El soldado se lo quedó mirando, sin saber qué decir. Gerald metió la mano en una de las cajas y sacó una bombona. Tenía una marca de una cruz, pero al contar solo con la luz tenue de la luna, era difícil distinguir qué más ponía. Le enseñó la bombona al soldado.
—¿Me puedes decir si la cruz es roja? —preguntó Gerald—. Soy daltónico.
—Chaval, son las dos de la mañana —le contestó el otro—; a estas horas todos somos daltónicos.
El soldado dejó solos a Gerald y al animal y se marchó en dirección al frente. Gerald volvió a llamar a Sullivan, pero al no obtener respuesta alguna, agarró las riendas y se apresuró de regreso a la estación médica.
El bombardeo de artillería británica comenzó a las 4 de la madrugada y no cesó hasta la salida del sol.
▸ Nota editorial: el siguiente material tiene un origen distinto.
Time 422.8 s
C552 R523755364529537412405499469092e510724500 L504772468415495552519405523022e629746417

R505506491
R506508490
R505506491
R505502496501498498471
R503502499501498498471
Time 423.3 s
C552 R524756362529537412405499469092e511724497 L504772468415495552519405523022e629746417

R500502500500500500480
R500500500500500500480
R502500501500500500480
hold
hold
Cuando finalmente disminuyó el fuego y se tuvieron en cuenta los vientos dominantes, se dieron órdenes en todo el frente de proceder a la liberación de gas cloro. Las tropas se pusieron las mascarillas protectoras, abrieron los contenedores y miraron mientras el viento se llevaba las gruesas columnas de vapor amarillo nocivo al otro lado del descampado hacia las trincheras alemanas. Entonces empezó la cuenta atrás para que la infantería avanzara.
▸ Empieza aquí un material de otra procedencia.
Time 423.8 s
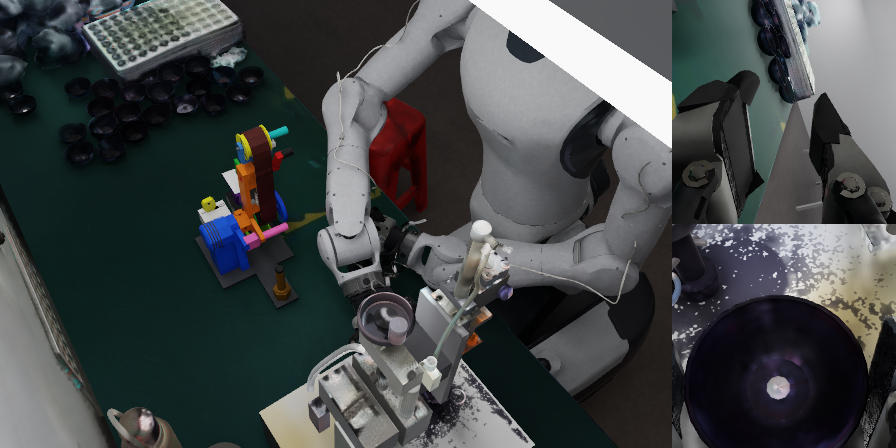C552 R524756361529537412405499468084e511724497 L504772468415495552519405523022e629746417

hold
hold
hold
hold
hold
La ansiedad dentro del cuartel general británico alcanzó su punto álgido cuando sonaron los silbatos que indicaban el comienzo del asalto por tierra. Los cronómetros comenzaron a contar, seguido al poco de las ametralladoras alemanas de defensa. Los segundos se ralentizaron hasta parecer horas.
De repente, un teniente irrumpió en la tienda de mando, sin aliento tras venir corriendo desde el puesto de telégrafos.
—¡Hemos hecho un avance, señor! —exclamó—. ¡Hemos abierto una brecha en las líneas alemanas, de cien yardas de ancho!
El general miró asombrado al hombre y luego se miró el reloj; no habían pasado más de cinco minutos desde que la primera oleada avanzara.
—¿Cómo es posible? —tartamudeó el general—. ¿Cómo han establecido las comunicaciones tan rápido? ¿Y qué hay de las víctimas?
En ese momento, el teniente pareció titubear.
—Cero bajas registradas, señor —dijo.
—¿Cero? —el general estaba atónito—. ¿Cómo que cero?
—El batallón que llegó a las líneas alemanas lo logró sin resistencia, señor —continuó el teniente—. Han capturado cuatrocientos prisioneros alemanes y seis puestos armados. El informe decía que el enemigo no se vio afectado por las bombas o el gas, pero que parecía intoxicado, alguna clase de estupor. Se estaban—
—¿Se estaban qué? —vociferó el general.
—Se estaban riendo, señor —dijo el teniente. Todo el personal presente empezó a mirar alrededor, sin saber qué decir.
Las noticias del avance empezaron a extenderse rápidamente desde el frente. Empezaron a oírse vítores y aplausos animados entre las filas, que acabaron llegando hasta el puesto médico. Las enfermeras se abrazaron, los camilleros cantaron eufóricos, y Gerald salió corriendo para disfrutar de la primera buena noticia que tenían en semanas. Su deleite se interrumpió cuando de repente escuchó la voz de Sterling desde dentro del puesto.
—¡Santa madre de Dios! ¿Qué hacen aquí todas estas bombonas de gas cloro? ¿Y dónde demonios está el gas hilarante? ¡¡SINSAZÓN!!